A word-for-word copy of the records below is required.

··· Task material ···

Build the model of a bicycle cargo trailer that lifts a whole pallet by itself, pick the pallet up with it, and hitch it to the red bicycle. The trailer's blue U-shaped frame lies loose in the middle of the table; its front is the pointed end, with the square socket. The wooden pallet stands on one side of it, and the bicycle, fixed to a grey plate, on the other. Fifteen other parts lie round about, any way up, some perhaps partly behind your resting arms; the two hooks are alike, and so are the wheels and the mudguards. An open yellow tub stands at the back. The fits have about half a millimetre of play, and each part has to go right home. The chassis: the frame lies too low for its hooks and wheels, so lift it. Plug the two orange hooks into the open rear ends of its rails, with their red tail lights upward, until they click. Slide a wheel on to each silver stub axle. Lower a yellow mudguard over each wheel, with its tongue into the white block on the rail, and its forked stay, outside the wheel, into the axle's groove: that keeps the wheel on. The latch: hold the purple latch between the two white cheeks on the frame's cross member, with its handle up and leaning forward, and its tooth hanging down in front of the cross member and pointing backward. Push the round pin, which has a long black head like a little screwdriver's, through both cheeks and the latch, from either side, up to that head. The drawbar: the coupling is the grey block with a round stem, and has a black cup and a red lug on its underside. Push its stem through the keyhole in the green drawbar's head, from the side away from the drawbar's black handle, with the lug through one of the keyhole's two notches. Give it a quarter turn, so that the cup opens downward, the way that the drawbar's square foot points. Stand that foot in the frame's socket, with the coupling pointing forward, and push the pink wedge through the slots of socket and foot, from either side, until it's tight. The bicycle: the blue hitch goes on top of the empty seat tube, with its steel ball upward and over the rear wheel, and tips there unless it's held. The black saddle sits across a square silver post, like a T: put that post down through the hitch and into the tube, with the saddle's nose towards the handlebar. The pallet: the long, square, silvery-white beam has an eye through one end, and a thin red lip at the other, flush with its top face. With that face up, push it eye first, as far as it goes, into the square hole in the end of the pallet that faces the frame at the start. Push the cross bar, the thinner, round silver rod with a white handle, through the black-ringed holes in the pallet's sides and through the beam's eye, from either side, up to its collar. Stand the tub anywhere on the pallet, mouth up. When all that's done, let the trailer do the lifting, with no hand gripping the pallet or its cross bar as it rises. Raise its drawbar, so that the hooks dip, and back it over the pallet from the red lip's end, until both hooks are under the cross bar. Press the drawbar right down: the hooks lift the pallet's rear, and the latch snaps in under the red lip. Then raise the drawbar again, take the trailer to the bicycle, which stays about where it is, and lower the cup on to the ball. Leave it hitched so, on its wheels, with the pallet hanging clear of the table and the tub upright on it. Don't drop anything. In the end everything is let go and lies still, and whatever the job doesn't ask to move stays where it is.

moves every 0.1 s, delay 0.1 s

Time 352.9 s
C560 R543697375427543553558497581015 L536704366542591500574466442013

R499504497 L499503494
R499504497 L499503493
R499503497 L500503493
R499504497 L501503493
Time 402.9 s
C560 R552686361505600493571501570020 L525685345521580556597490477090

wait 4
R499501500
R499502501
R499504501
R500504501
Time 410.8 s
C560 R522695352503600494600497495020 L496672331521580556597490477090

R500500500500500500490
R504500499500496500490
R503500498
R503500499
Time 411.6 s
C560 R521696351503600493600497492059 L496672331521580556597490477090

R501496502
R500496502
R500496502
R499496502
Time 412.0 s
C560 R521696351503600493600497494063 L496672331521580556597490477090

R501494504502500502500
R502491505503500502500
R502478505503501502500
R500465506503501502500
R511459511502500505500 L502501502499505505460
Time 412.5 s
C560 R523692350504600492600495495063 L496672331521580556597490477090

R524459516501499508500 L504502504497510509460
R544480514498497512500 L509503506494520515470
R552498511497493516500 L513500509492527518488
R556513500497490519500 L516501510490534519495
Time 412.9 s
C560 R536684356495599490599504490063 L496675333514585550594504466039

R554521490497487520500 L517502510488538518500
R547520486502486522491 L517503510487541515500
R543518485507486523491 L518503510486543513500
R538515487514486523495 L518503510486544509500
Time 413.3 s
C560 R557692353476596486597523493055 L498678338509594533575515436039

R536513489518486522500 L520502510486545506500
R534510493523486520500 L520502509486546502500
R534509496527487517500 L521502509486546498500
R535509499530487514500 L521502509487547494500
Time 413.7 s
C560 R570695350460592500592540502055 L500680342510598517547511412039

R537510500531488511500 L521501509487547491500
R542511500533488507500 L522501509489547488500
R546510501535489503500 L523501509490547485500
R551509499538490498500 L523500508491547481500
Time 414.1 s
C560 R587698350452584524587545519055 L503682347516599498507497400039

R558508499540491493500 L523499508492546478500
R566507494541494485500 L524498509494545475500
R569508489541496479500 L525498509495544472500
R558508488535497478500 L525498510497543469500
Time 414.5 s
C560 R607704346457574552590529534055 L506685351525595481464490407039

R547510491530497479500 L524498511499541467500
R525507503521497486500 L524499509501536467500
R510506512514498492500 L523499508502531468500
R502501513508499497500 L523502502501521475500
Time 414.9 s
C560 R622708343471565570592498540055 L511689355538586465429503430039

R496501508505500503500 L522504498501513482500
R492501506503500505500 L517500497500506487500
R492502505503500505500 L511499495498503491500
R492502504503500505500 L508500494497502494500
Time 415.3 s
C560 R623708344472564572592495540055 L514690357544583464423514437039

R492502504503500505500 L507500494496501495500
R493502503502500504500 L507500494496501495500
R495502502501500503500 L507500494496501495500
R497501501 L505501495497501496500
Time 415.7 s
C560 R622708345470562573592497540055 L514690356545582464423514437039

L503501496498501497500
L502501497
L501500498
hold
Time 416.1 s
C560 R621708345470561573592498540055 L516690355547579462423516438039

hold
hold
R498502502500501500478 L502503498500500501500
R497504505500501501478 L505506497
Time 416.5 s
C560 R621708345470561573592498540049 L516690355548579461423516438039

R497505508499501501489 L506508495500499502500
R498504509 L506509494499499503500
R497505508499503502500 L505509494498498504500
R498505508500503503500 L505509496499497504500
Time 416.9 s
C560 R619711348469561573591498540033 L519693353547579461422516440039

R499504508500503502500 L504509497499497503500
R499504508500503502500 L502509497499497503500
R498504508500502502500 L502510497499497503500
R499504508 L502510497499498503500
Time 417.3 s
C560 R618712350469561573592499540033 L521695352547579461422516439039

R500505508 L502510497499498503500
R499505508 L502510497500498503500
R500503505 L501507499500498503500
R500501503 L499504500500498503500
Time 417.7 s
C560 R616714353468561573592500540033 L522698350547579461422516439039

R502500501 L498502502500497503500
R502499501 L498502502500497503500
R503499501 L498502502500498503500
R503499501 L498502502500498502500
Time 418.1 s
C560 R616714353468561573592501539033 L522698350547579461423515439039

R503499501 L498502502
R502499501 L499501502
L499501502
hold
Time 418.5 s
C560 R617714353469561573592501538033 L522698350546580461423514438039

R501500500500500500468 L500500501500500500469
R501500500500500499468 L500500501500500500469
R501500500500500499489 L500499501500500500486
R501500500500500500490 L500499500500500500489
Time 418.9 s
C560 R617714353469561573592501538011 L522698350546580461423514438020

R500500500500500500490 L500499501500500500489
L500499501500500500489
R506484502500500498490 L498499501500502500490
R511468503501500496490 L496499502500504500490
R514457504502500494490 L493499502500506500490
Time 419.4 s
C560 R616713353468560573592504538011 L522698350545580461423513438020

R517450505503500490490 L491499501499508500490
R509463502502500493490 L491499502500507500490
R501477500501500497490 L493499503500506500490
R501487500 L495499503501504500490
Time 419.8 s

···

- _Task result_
Build the model of a bicycle cargo trailer that lifts a whole pallet by itself, pick the pallet up with it, and hitch it to the red bicycle. The trailer's blue U-shaped frame lies loose in the middle of the table; its front is the pointed end, with the square socket. The wooden pallet stands on one side of it, and the bicycle, fixed to a grey plate, on the other. Fifteen other parts lie round about, any way up, some perhaps partly behind your resting arms; the two hooks are alike, and so are the wheels and the mudguards. An open yellow tub stands at the back. The fits have about half a millimetre of play, and each part has to go right home. The chassis: the frame lies too low for its hooks and wheels, so lift it. Plug the two orange hooks into the open rear ends of its rails, with their red tail lights upward, until they click. Slide a wheel on to each silver stub axle. Lower a yellow mudguard over each wheel, with its tongue into the white block on the rail, and its forked stay, outside the wheel, into the axle's groove: that keeps the wheel on. The latch: hold the purple latch between the two white cheeks on the frame's cross member, with its handle up and leaning forward, and its tooth hanging down in front of the cross member and pointing backward. Push the round pin, which has a long black head like a little screwdriver's, through both cheeks and the latch, from either side, up to that head. The drawbar: the coupling is the grey block with a round stem, and has a black cup and a red lug on its underside. Push its stem through the keyhole in the green drawbar's head, from the side away from the drawbar's black handle, with the lug through one of the keyhole's two notches. Give it a quarter turn, so that the cup opens downward, the way that the drawbar's square foot points. Stand that foot in the frame's socket, with the coupling pointing forward, and push the pink wedge through the slots of socket and foot, from either side, until it's tight. The bicycle: the blue hitch goes on top of the empty seat tube, with its steel ball upward and over the rear wheel, and tips there unless it's held. The black saddle sits across a square silver post, like a T: put that post down through the hitch and into the tube, with the saddle's nose towards the handlebar. The pallet: the long, square, silvery-white beam has an eye through one end, and a thin red lip at the other, flush with its top face. With that face up, push it eye first, as far as it goes, into the square hole in the end of the pallet that faces the frame at the start. Push the cross bar, the thinner, round silver rod with a white handle, through the black-ringed holes in the pallet's sides and through the beam's eye, from either side, up to its collar. Stand the tub anywhere on the pallet, mouth up. When all that's done, let the trailer do the lifting, with no hand gripping the pallet or its cross bar as it rises. Raise its drawbar, so that the hooks dip, and back it over the pallet from the red lip's end, until both hooks are under the cross bar. Press the drawbar right down: the hooks lift the pallet's rear, and the latch snaps in under the red lip. Then raise the drawbar again, take the trailer to the bicycle, which stays about where it is, and lower the cup on to the ball. Leave it hitched so, on its wheels, with the pallet hanging clear of the table and the tub upright on it. Don't drop anything. In the end everything is let go and lies still, and whatever the job doesn't ask to move stays where it is.

moves every 0.1 s, delay 0.1 s

Time 352.9 s
C560 R543697375427543553558497581015 L536704366542591500574466442013

R499504497 L499503494
R499504497 L499503493
R499503497 L500503493
R499504497 L501503493
Time 402.9 s
C560 R552686361505600493571501570020 L525685345521580556597490477090

wait 4
R499501500
R499502501
R499504501
R500504501
Time 410.8 s
C560 R522695352503600494600497495020 L496672331521580556597490477090

R500500500500500500490
R504500499500496500490
R503500498
R503500499
Time 411.6 s
C560 R521696351503600493600497492059 L496672331521580556597490477090

R501496502
R500496502
R500496502
R499496502
Time 412.0 s
C560 R521696351503600493600497494063 L496672331521580556597490477090

R501494504502500502500
R502491505503500502500
R502478505503501502500
R500465506503501502500
R511459511502500505500 L502501502499505505460
Time 412.5 s
C560 R523692350504600492600495495063 L496672331521580556597490477090

R524459516501499508500 L504502504497510509460
R544480514498497512500 L509503506494520515470
R552498511497493516500 L513500509492527518488
R556513500497490519500 L516501510490534519495
Time 412.9 s
C560 R536684356495599490599504490063 L496675333514585550594504466039

R554521490497487520500 L517502510488538518500
R547520486502486522491 L517503510487541515500
R543518485507486523491 L518503510486543513500
R538515487514486523495 L518503510486544509500
Time 413.3 s
C560 R557692353476596486597523493055 L498678338509594533575515436039

R536513489518486522500 L520502510486545506500
R534510493523486520500 L520502509486546502500
R534509496527487517500 L521502509486546498500
R535509499530487514500 L521502509487547494500
Time 413.7 s
C560 R570695350460592500592540502055 L500680342510598517547511412039

R537510500531488511500 L521501509487547491500
R542511500533488507500 L522501509489547488500
R546510501535489503500 L523501509490547485500
R551509499538490498500 L523500508491547481500
Time 414.1 s
C560 R587698350452584524587545519055 L503682347516599498507497400039

R558508499540491493500 L523499508492546478500
R566507494541494485500 L524498509494545475500
R569508489541496479500 L525498509495544472500
R558508488535497478500 L525498510497543469500
Time 414.5 s
C560 R607704346457574552590529534055 L506685351525595481464490407039

R547510491530497479500 L524498511499541467500
R525507503521497486500 L524499509501536467500
R510506512514498492500 L523499508502531468500
R502501513508499497500 L523502502501521475500
Time 414.9 s
C560 R622708343471565570592498540055 L511689355538586465429503430039

R496501508505500503500 L522504498501513482500
R492501506503500505500 L517500497500506487500
R492502505503500505500 L511499495498503491500
R492502504503500505500 L508500494497502494500
Time 415.3 s
C560 R623708344472564572592495540055 L514690357544583464423514437039

R492502504503500505500 L507500494496501495500
R493502503502500504500 L507500494496501495500
R495502502501500503500 L507500494496501495500
R497501501 L505501495497501496500
Time 415.7 s
C560 R622708345470562573592497540055 L514690356545582464423514437039

L503501496498501497500
L502501497
L501500498
hold
Time 416.1 s
C560 R621708345470561573592498540055 L516690355547579462423516438039

hold
hold
R498502502500501500478 L502503498500500501500
R497504505500501501478 L505506497
Time 416.5 s
C560 R621708345470561573592498540049 L516690355548579461423516438039

R497505508499501501489 L506508495500499502500
R498504509 L506509494499499503500
R497505508499503502500 L505509494498498504500
R498505508500503503500 L505509496499497504500
Time 416.9 s
C560 R619711348469561573591498540033 L519693353547579461422516440039

R499504508500503502500 L504509497499497503500
R499504508500503502500 L502509497499497503500
R498504508500502502500 L502510497499497503500
R499504508 L502510497499498503500
Time 417.3 s
C560 R618712350469561573592499540033 L521695352547579461422516439039

R500505508 L502510497499498503500
R499505508 L502510497500498503500
R500503505 L501507499500498503500
R500501503 L499504500500498503500
Time 417.7 s
C560 R616714353468561573592500540033 L522698350547579461422516439039

R502500501 L498502502500497503500
R502499501 L498502502500497503500
R503499501 L498502502500498503500
R503499501 L498502502500498502500
Time 418.1 s
C560 R616714353468561573592501539033 L522698350547579461423515439039

R503499501 L498502502
R502499501 L499501502
L499501502
hold
Time 418.5 s
C560 R617714353469561573592501538033 L522698350546580461423514438039

R501500500500500500468 L500500501500500500469
R501500500500500499468 L500500501500500500469
R501500500500500499489 L500499501500500500486
R501500500500500500490 L500499500500500500489
Time 418.9 s
C560 R617714353469561573592501538011 L522698350546580461423514438020

R500500500500500500490 L500499501500500500489
L500499501500500500489
R506484502500500498490 L498499501500502500490
R511468503501500496490 L496499502500504500490
R514457504502500494490 L493499502500506500490
Time 419.4 s
C560 R616713353468560573592504538011 L522698350545580461423513438020

R517450505503500490490 L491499501499508500490
R509463502502500493490 L491499502500507500490
R501477500501500497490 L493499503500506500490
R501487500 L495499503501504500490
Time 419.8 s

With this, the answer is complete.